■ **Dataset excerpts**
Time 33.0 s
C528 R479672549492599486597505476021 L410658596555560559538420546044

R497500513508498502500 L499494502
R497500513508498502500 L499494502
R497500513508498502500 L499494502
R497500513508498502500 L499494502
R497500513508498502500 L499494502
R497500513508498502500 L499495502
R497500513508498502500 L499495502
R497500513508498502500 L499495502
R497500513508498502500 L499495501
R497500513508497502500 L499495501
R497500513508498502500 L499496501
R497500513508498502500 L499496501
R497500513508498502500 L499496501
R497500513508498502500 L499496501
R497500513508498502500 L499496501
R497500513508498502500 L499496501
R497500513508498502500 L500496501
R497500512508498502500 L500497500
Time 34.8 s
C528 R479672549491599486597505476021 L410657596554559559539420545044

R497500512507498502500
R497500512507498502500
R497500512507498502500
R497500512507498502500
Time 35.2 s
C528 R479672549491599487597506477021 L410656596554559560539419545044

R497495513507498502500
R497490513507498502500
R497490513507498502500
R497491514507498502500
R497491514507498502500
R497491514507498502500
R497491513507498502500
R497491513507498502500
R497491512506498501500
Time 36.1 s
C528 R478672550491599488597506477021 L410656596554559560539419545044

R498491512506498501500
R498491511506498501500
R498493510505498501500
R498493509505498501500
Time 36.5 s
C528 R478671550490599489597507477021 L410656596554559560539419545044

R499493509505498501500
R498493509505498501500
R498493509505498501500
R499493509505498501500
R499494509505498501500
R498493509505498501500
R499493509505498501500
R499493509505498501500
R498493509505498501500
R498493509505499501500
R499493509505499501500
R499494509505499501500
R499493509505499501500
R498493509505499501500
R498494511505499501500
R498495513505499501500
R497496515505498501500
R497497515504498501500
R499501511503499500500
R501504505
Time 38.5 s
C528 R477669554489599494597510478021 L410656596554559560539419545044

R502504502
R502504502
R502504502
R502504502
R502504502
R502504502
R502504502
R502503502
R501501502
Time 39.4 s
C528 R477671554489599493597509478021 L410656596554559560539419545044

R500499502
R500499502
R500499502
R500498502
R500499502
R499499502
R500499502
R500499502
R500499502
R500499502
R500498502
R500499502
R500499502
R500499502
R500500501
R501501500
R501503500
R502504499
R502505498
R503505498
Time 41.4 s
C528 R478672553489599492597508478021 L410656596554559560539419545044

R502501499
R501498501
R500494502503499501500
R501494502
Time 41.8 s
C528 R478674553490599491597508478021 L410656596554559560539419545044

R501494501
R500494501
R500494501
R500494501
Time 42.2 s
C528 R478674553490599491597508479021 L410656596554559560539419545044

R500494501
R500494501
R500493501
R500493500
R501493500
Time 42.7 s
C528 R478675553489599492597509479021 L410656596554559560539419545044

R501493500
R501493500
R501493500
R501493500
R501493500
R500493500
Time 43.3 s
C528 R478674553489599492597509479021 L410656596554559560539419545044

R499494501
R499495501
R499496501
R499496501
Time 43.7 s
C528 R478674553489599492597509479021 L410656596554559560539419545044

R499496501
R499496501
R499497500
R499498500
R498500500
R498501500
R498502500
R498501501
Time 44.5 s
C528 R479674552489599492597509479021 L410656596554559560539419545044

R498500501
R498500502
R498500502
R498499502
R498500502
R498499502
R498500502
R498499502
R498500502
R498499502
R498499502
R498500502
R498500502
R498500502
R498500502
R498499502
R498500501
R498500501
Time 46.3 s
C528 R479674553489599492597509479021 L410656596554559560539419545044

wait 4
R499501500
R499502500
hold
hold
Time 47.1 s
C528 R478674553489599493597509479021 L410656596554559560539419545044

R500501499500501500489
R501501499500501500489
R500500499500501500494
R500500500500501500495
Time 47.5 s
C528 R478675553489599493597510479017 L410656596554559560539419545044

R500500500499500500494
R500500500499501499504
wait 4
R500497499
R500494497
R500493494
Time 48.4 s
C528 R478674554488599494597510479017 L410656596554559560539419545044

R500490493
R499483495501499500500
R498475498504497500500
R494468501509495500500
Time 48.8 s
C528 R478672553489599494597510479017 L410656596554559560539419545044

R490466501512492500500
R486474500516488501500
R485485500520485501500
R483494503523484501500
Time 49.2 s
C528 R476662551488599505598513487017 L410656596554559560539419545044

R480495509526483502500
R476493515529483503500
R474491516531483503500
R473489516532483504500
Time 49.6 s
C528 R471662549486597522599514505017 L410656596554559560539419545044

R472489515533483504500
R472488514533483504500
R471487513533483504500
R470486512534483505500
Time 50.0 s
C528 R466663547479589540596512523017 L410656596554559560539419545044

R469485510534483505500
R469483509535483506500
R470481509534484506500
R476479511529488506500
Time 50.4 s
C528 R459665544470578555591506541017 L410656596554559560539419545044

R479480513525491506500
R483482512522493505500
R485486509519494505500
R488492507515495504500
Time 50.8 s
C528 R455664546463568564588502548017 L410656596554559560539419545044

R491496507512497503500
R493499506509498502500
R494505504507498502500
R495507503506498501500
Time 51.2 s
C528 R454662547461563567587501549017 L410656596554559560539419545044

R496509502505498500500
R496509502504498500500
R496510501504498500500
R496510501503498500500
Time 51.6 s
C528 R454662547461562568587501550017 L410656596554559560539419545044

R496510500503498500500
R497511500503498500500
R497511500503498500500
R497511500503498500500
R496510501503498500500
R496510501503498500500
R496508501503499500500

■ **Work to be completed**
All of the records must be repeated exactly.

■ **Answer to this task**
Time 33.0 s
C528 R479672549492599486597505476021 L410658596555560559538420546044

R497500513508498502500 L499494502
R497500513508498502500 L499494502
R497500513508498502500 L499494502
R497500513508498502500 L499494502
R497500513508498502500 L499494502
R497500513508498502500 L499495502
R497500513508498502500 L499495502
R497500513508498502500 L499495502
R497500513508498502500 L499495501
R497500513508497502500 L499495501
R497500513508498502500 L499496501
R497500513508498502500 L499496501
R497500513508498502500 L499496501
R497500513508498502500 L499496501
R497500513508498502500 L499496501
R497500513508498502500 L499496501
R497500513508498502500 L500496501
R497500512508498502500 L500497500
Time 34.8 s
C528 R479672549491599486597505476021 L410657596554559559539420545044

R497500512507498502500
R497500512507498502500
R497500512507498502500
R497500512507498502500
Time 35.2 s
C528 R479672549491599487597506477021 L410656596554559560539419545044

R497495513507498502500
R497490513507498502500
R497490513507498502500
R497491514507498502500
R497491514507498502500
R497491514507498502500
R497491513507498502500
R497491513507498502500
R497491512506498501500
Time 36.1 s
C528 R478672550491599488597506477021 L410656596554559560539419545044

R498491512506498501500
R498491511506498501500
R498493510505498501500
R498493509505498501500
Time 36.5 s
C528 R478671550490599489597507477021 L410656596554559560539419545044

R499493509505498501500
R498493509505498501500
R498493509505498501500
R499493509505498501500
R499494509505498501500
R498493509505498501500
R499493509505498501500
R499493509505498501500
R498493509505498501500
R498493509505499501500
R499493509505499501500
R499494509505499501500
R499493509505499501500
R498493509505499501500
R498494511505499501500
R498495513505499501500
R497496515505498501500
R497497515504498501500
R499501511503499500500
R501504505
Time 38.5 s
C528 R477669554489599494597510478021 L410656596554559560539419545044

R502504502
R502504502
R502504502
R502504502
R502504502
R502504502
R502504502
R502503502
R501501502
Time 39.4 s
C528 R477671554489599493597509478021 L410656596554559560539419545044

R500499502
R500499502
R500499502
R500498502
R500499502
R499499502
R500499502
R500499502
R500499502
R500499502
R500498502
R500499502
R500499502
R500499502
R500500501
R501501500
R501503500
R502504499
R502505498
R503505498
Time 41.4 s
C528 R478672553489599492597508478021 L410656596554559560539419545044

R502501499
R501498501
R500494502503499501500
R501494502
Time 41.8 s
C528 R478674553490599491597508478021 L410656596554559560539419545044

R501494501
R500494501
R500494501
R500494501
Time 42.2 s
C528 R478674553490599491597508479021 L410656596554559560539419545044

R500494501
R500494501
R500493501
R500493500
R501493500
Time 42.7 s
C528 R478675553489599492597509479021 L410656596554559560539419545044

R501493500
R501493500
R501493500
R501493500
R501493500
R500493500
Time 43.3 s
C528 R478674553489599492597509479021 L410656596554559560539419545044

R499494501
R499495501
R499496501
R499496501
Time 43.7 s
C528 R478674553489599492597509479021 L410656596554559560539419545044

R499496501
R499496501
R499497500
R499498500
R498500500
R498501500
R498502500
R498501501
Time 44.5 s
C528 R479674552489599492597509479021 L410656596554559560539419545044

R498500501
R498500502
R498500502
R498499502
R498500502
R498499502
R498500502
R498499502
R498500502
R498499502
R498499502
R498500502
R498500502
R498500502
R498500502
R498499502
R498500501
R498500501
Time 46.3 s
C528 R479674553489599492597509479021 L410656596554559560539419545044

wait 4
R499501500
R499502500
hold
hold
Time 47.1 s
C528 R478674553489599493597509479021 L410656596554559560539419545044

R500501499500501500489
R501501499500501500489
R500500499500501500494
R500500500500501500495
Time 47.5 s
C528 R478675553489599493597510479017 L410656596554559560539419545044

R500500500499500500494
R500500500499501499504
wait 4
R500497499
R500494497
R500493494
Time 48.4 s
C528 R478674554488599494597510479017 L410656596554559560539419545044

R500490493
R499483495501499500500
R498475498504497500500
R494468501509495500500
Time 48.8 s
C528 R478672553489599494597510479017 L410656596554559560539419545044

R490466501512492500500
R486474500516488501500
R485485500520485501500
R483494503523484501500
Time 49.2 s
C528 R476662551488599505598513487017 L410656596554559560539419545044

R480495509526483502500
R476493515529483503500
R474491516531483503500
R473489516532483504500
Time 49.6 s
C528 R471662549486597522599514505017 L410656596554559560539419545044

R472489515533483504500
R472488514533483504500
R471487513533483504500
R470486512534483505500
Time 50.0 s
C528 R466663547479589540596512523017 L410656596554559560539419545044

R469485510534483505500
R469483509535483506500
R470481509534484506500
R476479511529488506500
Time 50.4 s
C528 R459665544470578555591506541017 L410656596554559560539419545044

R479480513525491506500
R483482512522493505500
R485486509519494505500
R488492507515495504500
Time 50.8 s
C528 R455664546463568564588502548017 L410656596554559560539419545044

R491496507512497503500
R493499506509498502500
R494505504507498502500
R495507503506498501500
Time 51.2 s
C528 R454662547461563567587501549017 L410656596554559560539419545044

R496509502505498500500
R496509502504498500500
R496510501504498500500
R496510501503498500500
Time 51.6 s
C528 R454662547461562568587501550017 L410656596554559560539419545044

R496510500503498500500
R497511500503498500500
R497511500503498500500
R497511500503498500500
R496510501503498500500
R496510501503498500500
R496508501503499500500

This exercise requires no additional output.